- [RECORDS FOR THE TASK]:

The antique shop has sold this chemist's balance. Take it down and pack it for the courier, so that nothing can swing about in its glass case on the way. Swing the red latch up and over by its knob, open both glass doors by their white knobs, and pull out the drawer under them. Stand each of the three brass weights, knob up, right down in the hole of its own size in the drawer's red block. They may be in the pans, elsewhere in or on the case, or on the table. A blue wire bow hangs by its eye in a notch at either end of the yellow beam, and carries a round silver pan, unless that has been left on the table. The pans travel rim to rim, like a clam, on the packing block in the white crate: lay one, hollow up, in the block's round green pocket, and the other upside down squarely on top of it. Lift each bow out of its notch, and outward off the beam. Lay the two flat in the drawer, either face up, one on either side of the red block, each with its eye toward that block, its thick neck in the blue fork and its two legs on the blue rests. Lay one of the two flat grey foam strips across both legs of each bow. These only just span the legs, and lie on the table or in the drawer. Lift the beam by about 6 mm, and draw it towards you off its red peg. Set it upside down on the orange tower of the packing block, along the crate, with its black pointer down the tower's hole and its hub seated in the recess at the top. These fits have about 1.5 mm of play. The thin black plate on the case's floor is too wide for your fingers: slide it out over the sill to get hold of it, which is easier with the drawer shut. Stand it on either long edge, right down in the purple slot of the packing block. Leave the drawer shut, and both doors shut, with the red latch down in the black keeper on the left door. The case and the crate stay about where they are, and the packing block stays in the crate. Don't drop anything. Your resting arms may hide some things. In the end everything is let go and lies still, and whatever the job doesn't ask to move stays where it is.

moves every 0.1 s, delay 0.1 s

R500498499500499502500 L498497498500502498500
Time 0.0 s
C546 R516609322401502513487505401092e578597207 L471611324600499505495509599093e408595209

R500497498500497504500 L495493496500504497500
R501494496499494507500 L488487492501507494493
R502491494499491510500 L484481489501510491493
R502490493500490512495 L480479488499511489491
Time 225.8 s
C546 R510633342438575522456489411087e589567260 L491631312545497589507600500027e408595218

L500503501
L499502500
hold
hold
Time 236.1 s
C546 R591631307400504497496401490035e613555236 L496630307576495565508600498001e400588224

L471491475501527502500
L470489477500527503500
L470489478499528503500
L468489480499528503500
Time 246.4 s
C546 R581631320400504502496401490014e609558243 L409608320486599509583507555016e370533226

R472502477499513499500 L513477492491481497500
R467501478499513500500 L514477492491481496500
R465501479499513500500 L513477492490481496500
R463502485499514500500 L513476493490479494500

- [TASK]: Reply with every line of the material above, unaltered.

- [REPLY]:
The antique shop has sold this chemist's balance. Take it down and pack it for the courier, so that nothing can swing about in its glass case on the way. Swing the red latch up and over by its knob, open both glass doors by their white knobs, and pull out the drawer under them. Stand each of the three brass weights, knob up, right down in the hole of its own size in the drawer's red block. They may be in the pans, elsewhere in or on the case, or on the table. A blue wire bow hangs by its eye in a notch at either end of the yellow beam, and carries a round silver pan, unless that has been left on the table. The pans travel rim to rim, like a clam, on the packing block in the white crate: lay one, hollow up, in the block's round green pocket, and the other upside down squarely on top of it. Lift each bow out of its notch, and outward off the beam. Lay the two flat in the drawer, either face up, one on either side of the red block, each with its eye toward that block, its thick neck in the blue fork and its two legs on the blue rests. Lay one of the two flat grey foam strips across both legs of each bow. These only just span the legs, and lie on the table or in the drawer. Lift the beam by about 6 mm, and draw it towards you off its red peg. Set it upside down on the orange tower of the packing block, along the crate, with its black pointer down the tower's hole and its hub seated in the recess at the top. These fits have about 1.5 mm of play. The thin black plate on the case's floor is too wide for your fingers: slide it out over the sill to get hold of it, which is easier with the drawer shut. Stand it on either long edge, right down in the purple slot of the packing block. Leave the drawer shut, and both doors shut, with the red latch down in the black keeper on the left door. The case and the crate stay about where they are, and the packing block stays in the crate. Don't drop anything. Your resting arms may hide some things. In the end everything is let go and lies still, and whatever the job doesn't ask to move stays where it is.

moves every 0.1 s, delay 0.1 s

R500498499500499502500 L498497498500502498500
Time 0.0 s
C546 R516609322401502513487505401092e578597207 L471611324600499505495509599093e408595209

R500497498500497504500 L495493496500504497500
R501494496499494507500 L488487492501507494493
R502491494499491510500 L484481489501510491493
R502490493500490512495 L480479488499511489491
Time 225.8 s
C546 R510633342438575522456489411087e589567260 L491631312545497589507600500027e408595218

L500503501
L499502500
hold
hold
Time 236.1 s
C546 R591631307400504497496401490035e613555236 L496630307576495565508600498001e400588224

L471491475501527502500
L470489477500527503500
L470489478499528503500
L468489480499528503500
Time 246.4 s
C546 R581631320400504502496401490014e609558243 L409608320486599509583507555016e370533226

R472502477499513499500 L513477492491481497500
R467501478499513500500 L514477492491481496500
R465501479499513500500 L513477492490481496500
R463502485499514500500 L513476493490479494500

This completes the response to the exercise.